If you haven’t seen the footage: The driver of a white bakkie is seen speaking to a security guard in a parking lot. The bakkie driver appears to intend driving in the wrong direction, despite the attendant’s gestures showing him not to.

The bakkie driver then horrifically drives right over the security guard. Ill state it again. The driver of the bakkie hits and runs over the security guard, and continues to drive against traffic to make his escape.

A woman who sees the incident attempts to stop the road warrior but fails, as the bakkie driver was probably rushing to provide for his family.

I asked for help on this matter since I fail to grasp why this is “alleged” when a crime was obviously committed. A noble Steyn handed himself over to police. My guess is, this happened after several consultations with his defence on how to approach the matter.

War is often best won with the right strategy. He handed himself over and has no previous convictions against him. I won’t judge Mr Steyn, but I will judge his actions. He ran someone over with his vehicle … allegedly, of course. There is no other way to clearly articulate this horrific incident, which cannot be described in any other way than the actions of a man who intended to harm someone to prove some unknown point.

This was not the only transgression, as Mr Bakkie continued to break the rules of the road to make his escape.

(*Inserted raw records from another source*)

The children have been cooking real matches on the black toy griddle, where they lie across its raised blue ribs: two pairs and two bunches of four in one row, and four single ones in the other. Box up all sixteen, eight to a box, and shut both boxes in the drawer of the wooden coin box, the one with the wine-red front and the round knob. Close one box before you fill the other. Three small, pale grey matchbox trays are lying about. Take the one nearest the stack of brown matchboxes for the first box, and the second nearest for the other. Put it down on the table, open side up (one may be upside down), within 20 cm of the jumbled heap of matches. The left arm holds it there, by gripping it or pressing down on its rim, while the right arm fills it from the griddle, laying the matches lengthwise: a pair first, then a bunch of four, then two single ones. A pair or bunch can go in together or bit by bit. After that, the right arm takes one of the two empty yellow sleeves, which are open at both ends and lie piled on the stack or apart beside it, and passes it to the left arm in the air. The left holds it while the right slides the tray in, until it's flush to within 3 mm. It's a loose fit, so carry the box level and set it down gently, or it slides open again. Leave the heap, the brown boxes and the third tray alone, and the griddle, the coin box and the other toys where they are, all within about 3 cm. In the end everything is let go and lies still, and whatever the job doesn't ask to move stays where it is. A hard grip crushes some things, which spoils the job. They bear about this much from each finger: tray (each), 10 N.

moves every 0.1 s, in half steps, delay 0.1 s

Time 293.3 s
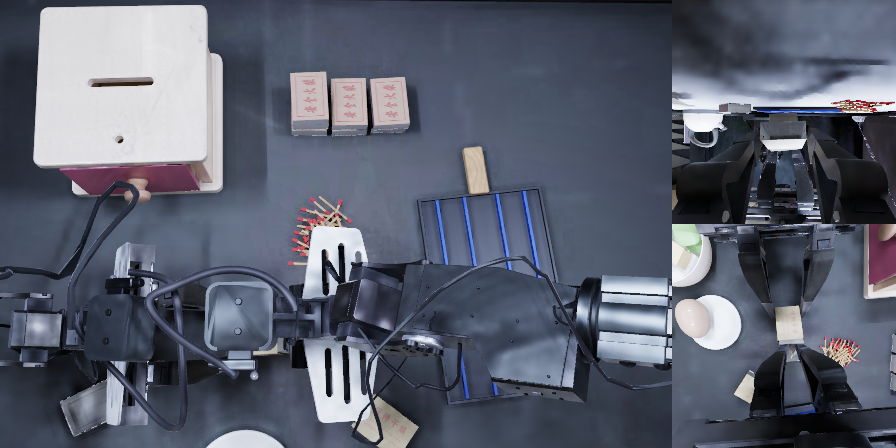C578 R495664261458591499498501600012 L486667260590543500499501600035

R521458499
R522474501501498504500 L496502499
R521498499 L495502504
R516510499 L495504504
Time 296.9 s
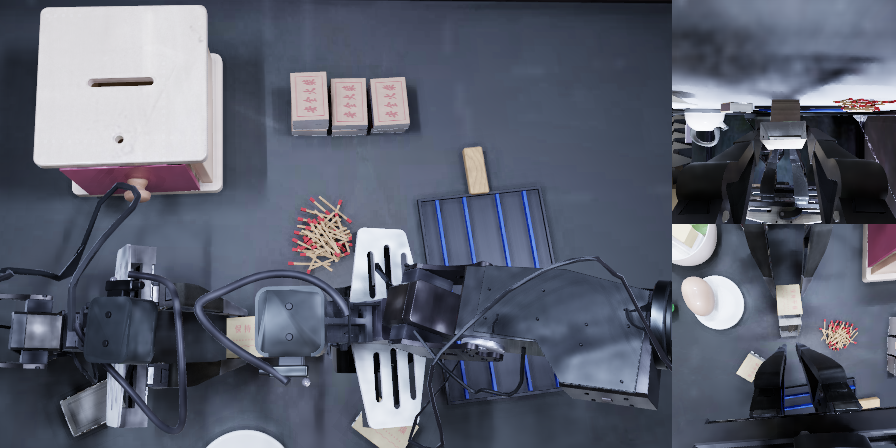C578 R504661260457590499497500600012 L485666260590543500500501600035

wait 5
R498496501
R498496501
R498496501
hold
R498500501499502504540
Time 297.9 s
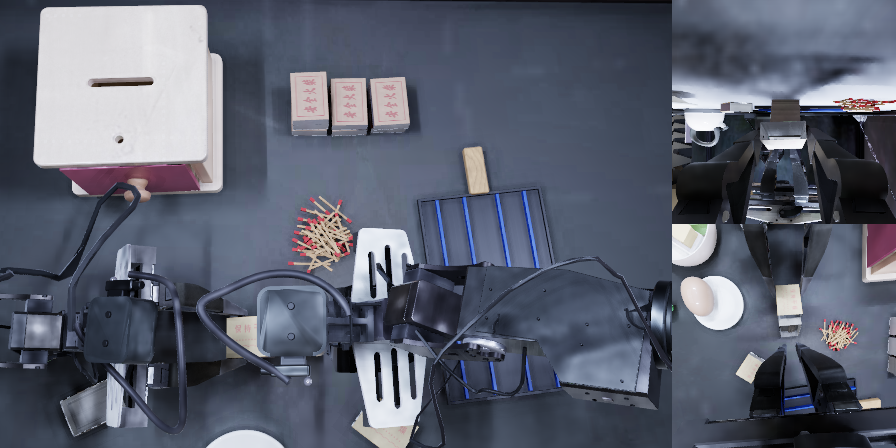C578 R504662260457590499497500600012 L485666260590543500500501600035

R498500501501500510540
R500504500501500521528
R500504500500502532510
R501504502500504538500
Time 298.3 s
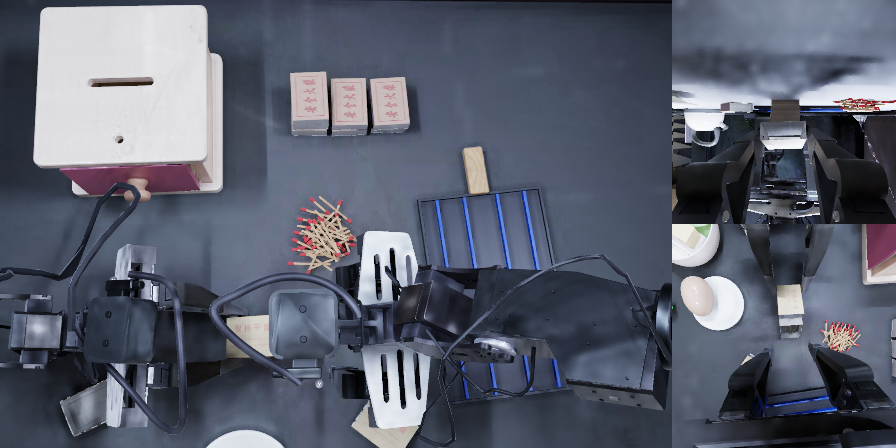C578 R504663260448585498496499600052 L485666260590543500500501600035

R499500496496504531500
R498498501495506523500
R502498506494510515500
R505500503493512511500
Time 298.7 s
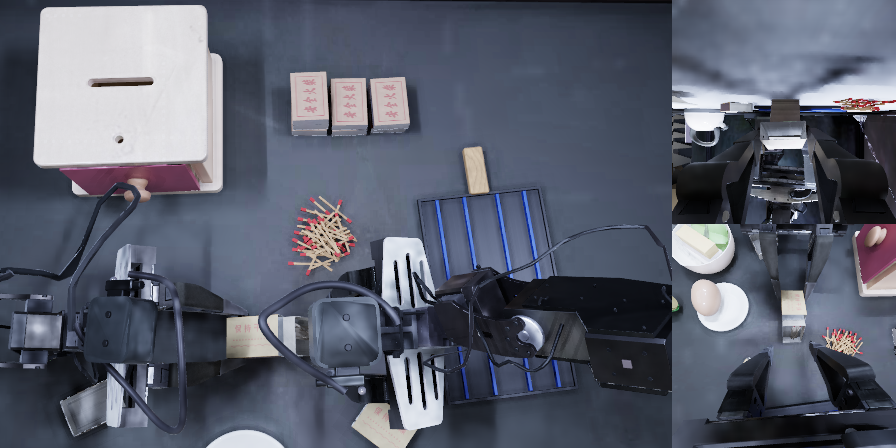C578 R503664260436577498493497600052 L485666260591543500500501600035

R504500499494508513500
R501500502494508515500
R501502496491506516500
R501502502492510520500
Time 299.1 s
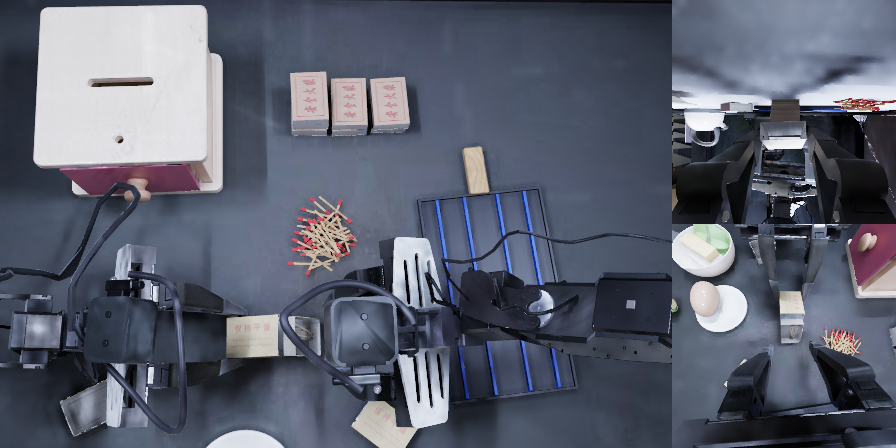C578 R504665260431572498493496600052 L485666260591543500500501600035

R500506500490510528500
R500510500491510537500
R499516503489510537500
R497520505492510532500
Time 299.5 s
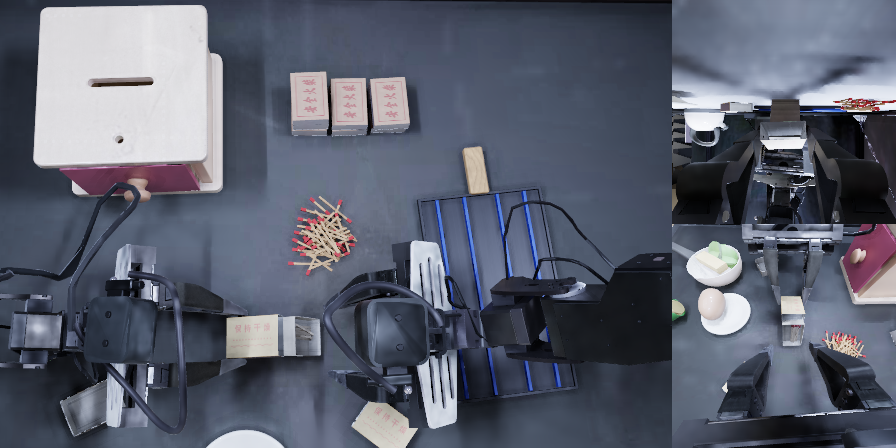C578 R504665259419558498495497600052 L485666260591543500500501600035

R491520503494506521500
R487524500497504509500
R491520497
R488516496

What the hell do we call this? Mr Bakkie probably has a game plan and he probably won’t do much time. I just cannot help but think what if he were a Nigerian man, black, maybe with an ANC sticker on his vehicle? Would he have been described as an alleged driver, or something more fitting?

Would the tone of the article have been so fair? Would the colour in describing Mr Reckless Bakkie Driver be as a man who could not help but do the right thing in handing himself over?

It’s a bit sad, but my answer is a big fat no. Why…? Because colour in a story matters, it sets the emotive aspect for the story to provide the reader with how to approach the story. For example, “four Nigerian men arrested for diamond smuggling”, as a headline, sort of tells you what to expect. It could be four men arrested for diamond smuggling, but what the hell, right?

Second example, “Drie swart mans waag hul lewe vir wit vroue” – it’s okay, I’ll translate. “Three black men risked their lives to save white women”. This was actually a headline in a newspaper. My question is, could the headline not have said “three men risk their lives to save women”? The apparent fact that the men were “swart mense” seems to make for a better story. I wonder why, but we’ll save that debate for another day.

Mr Bakkie Driver is fortunate. The social privileges he has are a fortune, even though fortune favours ……. those who are fortunate.

This is just a friendly reminder of how colour in journalism appears to matter.